Rob Lemmens from International Institute for Geo-Information Science and Earth Observation talked about end-user tools. He outlined the different approaches of corporate/national Spatial Data Infrastructures (SDIs) which is a centralised approach and Web 2.0 which is community driven. SDIs are based on stricter rules for annotation and accuracy tends to be higher than Web 2.0 tools, although this is changing. Rob outlined the need for a semantic interoperability framework (combination of ontologies, their relationships and methods for ontology-based description of info sources - data sets, services etc) and a semantic interoperability infrastructure (comprises framework and the tools to maintain and use the framework as well as the information sources produced within this framework). Rob's presentation also included a slide outlining the characteristics of an ontology which was a good representation and a demonstration of ontology visualisation (same tool which ASSERT is using for clustering?). Rob concluded by summarising what the geospatial community can learn and take from Web 2.0, for example tagging/tag clouds, tools for building ontologies (community tagging e.g Google Image Labeller), instant feedback (e.g. password strength bars when selecting a new password) - on the negative side, community-driven tagging can lead to weak semantics. Rob suggests combining the best of both SDI and Web 2.0 worlds - map the SDI and Web2.0 ontologies to create dynamic annotations of geo sources, thus improving discovery.

Ulrich Bugel from Fraunhofer Institut IITB presented on ontology based discovery and annotation of resources in geospatial applications. Ulrich talked about the ORCHESTRA project (http://www.eu-orchestra.org/) which aims to design and implement an open service-oriented architecture to improve interoperability in a risk management setting (e.g. how big is the risk of a forest fire in a certain region of the Pyrenees in a given season?).

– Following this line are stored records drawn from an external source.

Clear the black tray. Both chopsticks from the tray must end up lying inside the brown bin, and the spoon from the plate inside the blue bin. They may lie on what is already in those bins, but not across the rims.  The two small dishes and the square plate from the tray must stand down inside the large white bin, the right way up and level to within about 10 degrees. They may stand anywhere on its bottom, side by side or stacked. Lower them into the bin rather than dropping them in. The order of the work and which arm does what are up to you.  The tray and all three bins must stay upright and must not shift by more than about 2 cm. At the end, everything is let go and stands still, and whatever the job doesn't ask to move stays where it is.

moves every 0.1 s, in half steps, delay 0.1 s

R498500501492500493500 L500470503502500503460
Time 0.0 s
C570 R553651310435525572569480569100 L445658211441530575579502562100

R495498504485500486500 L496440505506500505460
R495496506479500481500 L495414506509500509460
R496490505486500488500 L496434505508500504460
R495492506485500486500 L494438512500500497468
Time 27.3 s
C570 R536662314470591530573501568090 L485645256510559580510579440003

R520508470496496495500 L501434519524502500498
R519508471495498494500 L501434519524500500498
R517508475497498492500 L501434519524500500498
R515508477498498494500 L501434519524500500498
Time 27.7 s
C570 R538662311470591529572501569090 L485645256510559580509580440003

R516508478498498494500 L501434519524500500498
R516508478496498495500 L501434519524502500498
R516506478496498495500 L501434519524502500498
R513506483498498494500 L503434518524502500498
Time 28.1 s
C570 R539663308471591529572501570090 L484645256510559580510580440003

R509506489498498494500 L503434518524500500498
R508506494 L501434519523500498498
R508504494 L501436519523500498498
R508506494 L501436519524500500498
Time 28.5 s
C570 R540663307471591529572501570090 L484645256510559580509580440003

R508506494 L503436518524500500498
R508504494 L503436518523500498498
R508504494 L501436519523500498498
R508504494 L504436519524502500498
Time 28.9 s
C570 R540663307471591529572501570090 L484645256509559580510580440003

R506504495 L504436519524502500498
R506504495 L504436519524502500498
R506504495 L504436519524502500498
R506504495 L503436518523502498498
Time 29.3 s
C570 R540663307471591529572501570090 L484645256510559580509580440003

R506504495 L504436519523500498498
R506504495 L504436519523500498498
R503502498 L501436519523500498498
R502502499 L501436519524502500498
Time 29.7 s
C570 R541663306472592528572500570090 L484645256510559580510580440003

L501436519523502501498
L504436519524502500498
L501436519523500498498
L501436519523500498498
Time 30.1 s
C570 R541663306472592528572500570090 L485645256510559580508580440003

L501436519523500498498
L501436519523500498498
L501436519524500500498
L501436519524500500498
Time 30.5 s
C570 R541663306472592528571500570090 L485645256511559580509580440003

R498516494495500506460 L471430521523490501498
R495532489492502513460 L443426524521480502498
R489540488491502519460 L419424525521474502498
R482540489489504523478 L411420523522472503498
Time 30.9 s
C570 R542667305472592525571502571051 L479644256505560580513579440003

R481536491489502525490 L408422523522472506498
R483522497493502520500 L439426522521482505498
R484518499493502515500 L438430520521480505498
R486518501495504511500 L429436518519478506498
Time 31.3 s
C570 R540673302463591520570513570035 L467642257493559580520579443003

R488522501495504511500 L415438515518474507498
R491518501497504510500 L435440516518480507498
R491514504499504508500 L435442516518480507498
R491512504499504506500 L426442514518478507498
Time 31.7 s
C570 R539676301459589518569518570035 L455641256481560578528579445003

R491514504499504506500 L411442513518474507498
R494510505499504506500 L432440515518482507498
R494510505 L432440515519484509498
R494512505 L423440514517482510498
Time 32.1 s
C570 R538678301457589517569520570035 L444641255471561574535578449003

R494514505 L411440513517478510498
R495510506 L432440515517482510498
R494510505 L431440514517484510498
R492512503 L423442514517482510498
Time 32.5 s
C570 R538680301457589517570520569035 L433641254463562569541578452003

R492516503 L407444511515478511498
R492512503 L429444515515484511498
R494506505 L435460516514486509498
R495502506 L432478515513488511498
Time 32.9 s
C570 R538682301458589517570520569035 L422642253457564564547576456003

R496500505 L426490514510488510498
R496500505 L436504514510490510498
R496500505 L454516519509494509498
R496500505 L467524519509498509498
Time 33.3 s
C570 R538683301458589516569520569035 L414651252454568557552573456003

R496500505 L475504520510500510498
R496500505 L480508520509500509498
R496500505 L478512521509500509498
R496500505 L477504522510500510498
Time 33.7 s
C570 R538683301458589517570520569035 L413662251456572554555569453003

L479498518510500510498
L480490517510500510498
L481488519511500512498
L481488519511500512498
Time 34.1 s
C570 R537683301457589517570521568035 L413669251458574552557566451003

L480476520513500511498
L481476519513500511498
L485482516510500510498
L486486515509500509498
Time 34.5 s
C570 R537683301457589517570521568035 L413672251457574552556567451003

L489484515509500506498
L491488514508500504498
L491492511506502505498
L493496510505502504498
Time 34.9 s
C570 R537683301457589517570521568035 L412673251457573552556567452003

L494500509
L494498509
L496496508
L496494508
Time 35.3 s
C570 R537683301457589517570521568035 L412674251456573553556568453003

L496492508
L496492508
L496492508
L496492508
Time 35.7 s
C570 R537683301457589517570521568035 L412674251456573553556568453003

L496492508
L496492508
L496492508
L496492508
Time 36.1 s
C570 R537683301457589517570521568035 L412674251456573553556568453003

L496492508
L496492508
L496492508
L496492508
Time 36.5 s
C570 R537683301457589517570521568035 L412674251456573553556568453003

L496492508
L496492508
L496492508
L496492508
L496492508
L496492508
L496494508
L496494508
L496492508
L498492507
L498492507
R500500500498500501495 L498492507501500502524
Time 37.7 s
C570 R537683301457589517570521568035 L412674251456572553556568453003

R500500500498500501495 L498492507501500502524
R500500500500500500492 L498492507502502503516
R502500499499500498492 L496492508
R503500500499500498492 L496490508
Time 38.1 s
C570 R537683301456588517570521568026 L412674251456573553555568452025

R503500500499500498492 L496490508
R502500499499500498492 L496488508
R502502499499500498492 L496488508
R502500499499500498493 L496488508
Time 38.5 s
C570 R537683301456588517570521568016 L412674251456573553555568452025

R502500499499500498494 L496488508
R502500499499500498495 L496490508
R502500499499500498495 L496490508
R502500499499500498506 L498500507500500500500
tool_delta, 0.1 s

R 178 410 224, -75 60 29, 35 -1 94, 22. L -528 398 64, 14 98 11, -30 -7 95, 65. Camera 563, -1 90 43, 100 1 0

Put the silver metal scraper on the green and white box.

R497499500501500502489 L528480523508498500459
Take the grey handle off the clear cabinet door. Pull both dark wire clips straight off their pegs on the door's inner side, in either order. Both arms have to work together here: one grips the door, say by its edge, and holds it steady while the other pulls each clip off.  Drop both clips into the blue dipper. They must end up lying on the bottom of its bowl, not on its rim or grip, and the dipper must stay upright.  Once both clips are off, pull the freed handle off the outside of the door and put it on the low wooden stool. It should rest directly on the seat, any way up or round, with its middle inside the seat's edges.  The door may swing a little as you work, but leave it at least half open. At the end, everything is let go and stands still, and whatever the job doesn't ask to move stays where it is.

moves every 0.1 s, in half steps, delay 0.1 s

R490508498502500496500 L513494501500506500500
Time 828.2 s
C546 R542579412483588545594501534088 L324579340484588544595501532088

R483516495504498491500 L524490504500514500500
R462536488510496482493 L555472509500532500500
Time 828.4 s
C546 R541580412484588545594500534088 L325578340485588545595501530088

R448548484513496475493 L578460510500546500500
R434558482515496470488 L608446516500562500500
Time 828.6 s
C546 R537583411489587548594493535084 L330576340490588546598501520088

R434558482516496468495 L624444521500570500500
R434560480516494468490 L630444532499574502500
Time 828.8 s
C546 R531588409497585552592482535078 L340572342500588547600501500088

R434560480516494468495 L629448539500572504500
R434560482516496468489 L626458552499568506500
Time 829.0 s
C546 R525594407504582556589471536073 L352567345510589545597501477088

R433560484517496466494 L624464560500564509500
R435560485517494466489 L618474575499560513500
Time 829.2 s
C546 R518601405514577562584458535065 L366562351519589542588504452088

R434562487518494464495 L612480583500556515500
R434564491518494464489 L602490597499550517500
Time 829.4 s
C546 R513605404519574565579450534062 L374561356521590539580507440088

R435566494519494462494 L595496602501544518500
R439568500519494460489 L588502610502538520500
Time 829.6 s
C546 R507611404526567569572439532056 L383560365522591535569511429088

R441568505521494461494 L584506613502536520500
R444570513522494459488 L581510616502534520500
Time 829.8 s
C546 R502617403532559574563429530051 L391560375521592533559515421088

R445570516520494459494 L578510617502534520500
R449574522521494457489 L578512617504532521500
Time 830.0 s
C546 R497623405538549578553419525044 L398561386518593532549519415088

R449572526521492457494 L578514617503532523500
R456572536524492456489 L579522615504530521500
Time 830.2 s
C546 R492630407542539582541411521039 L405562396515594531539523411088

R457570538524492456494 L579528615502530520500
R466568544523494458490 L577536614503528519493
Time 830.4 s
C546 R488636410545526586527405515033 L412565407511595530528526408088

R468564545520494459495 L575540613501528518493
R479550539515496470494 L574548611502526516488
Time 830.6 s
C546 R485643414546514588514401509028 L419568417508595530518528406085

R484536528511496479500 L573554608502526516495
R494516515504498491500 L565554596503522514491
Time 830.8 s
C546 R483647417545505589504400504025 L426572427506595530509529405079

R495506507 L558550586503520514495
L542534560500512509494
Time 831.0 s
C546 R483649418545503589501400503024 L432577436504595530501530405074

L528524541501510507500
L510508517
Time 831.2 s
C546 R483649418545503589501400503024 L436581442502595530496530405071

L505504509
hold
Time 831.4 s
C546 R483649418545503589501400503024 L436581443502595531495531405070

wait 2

This question has spatial references (cross-border, cross-administration); temporal references (time series and prognostics); thematic reference (forest fire); and conceptual reference (what is risk?). ORCHESTRA will build a service network to address these sorts of question. Interoperability is discussed on 3 levels - syntactic (encodings), structural (schemas, interfaces), semantic (meaning). The project has produced the Reference Model for the ORCHESTRA Architecture (RM-OA), drawing on standards from OGC, OASIS, W3C, ISO 191xx, ISO RM-ODP. Many iterations of the Reference Model which led to Best Practice status at OGC. The ORCHESTRA Architecture comprises a number of semantic services: Annotation Service automatically generates meta-information from sources and relates them to elements of an ontology; Ontology Access Service enabling high-level access and queries to ontologies; Knowledge Base Service; Semantic Catalogue Service.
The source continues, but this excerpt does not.